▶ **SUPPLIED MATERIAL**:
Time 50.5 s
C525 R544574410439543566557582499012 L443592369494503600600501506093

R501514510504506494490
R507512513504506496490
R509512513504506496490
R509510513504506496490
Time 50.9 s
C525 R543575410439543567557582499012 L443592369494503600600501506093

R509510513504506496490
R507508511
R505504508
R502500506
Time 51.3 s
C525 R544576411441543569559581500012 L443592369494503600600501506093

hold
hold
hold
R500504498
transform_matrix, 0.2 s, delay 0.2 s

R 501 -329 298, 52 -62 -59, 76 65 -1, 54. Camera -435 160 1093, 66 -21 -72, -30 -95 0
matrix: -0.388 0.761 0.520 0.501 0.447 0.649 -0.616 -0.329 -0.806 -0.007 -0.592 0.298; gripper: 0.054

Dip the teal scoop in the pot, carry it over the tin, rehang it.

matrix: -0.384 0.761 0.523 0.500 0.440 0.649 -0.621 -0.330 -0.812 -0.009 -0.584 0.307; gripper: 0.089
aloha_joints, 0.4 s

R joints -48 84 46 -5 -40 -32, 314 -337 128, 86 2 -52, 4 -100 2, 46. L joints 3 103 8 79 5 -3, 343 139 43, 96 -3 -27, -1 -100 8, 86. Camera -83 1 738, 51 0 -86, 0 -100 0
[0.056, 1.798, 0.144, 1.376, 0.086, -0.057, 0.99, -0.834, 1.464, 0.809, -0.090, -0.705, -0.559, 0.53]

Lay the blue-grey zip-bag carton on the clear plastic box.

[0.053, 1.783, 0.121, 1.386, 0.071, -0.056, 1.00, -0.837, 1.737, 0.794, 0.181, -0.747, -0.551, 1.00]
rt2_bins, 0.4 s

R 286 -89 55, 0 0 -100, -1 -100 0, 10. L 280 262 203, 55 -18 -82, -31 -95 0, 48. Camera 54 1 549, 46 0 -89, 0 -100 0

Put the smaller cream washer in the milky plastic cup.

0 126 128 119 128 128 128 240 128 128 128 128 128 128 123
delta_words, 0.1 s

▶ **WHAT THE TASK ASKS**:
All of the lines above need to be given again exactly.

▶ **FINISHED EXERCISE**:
Time 50.5 s
C525 R544574410439543566557582499012 L443592369494503600600501506093

R501514510504506494490
R507512513504506496490
R509512513504506496490
R509510513504506496490
Time 50.9 s
C525 R543575410439543567557582499012 L443592369494503600600501506093

R509510513504506496490
R507508511
R505504508
R502500506
Time 51.3 s
C525 R544576411441543569559581500012 L443592369494503600600501506093

hold
hold
hold
R500504498
transform_matrix, 0.2 s, delay 0.2 s

R 501 -329 298, 52 -62 -59, 76 65 -1, 54. Camera -435 160 1093, 66 -21 -72, -30 -95 0
matrix: -0.388 0.761 0.520 0.501 0.447 0.649 -0.616 -0.329 -0.806 -0.007 -0.592 0.298; gripper: 0.054

Dip the teal scoop in the pot, carry it over the tin, rehang it.

matrix: -0.384 0.761 0.523 0.500 0.440 0.649 -0.621 -0.330 -0.812 -0.009 -0.584 0.307; gripper: 0.089
aloha_joints, 0.4 s

R joints -48 84 46 -5 -40 -32, 314 -337 128, 86 2 -52, 4 -100 2, 46. L joints 3 103 8 79 5 -3, 343 139 43, 96 -3 -27, -1 -100 8, 86. Camera -83 1 738, 51 0 -86, 0 -100 0
[0.056, 1.798, 0.144, 1.376, 0.086, -0.057, 0.99, -0.834, 1.464, 0.809, -0.090, -0.705, -0.559, 0.53]

Lay the blue-grey zip-bag carton on the clear plastic box.

[0.053, 1.783, 0.121, 1.386, 0.071, -0.056, 1.00, -0.837, 1.737, 0.794, 0.181, -0.747, -0.551, 1.00]
rt2_bins, 0.4 s

R 286 -89 55, 0 0 -100, -1 -100 0, 10. L 280 262 203, 55 -18 -82, -31 -95 0, 48. Camera 54 1 549, 46 0 -89, 0 -100 0

Put the smaller cream washer in the milky plastic cup.

0 126 128 119 128 128 128 240 128 128 128 128 128 128 123
delta_words, 0.1 s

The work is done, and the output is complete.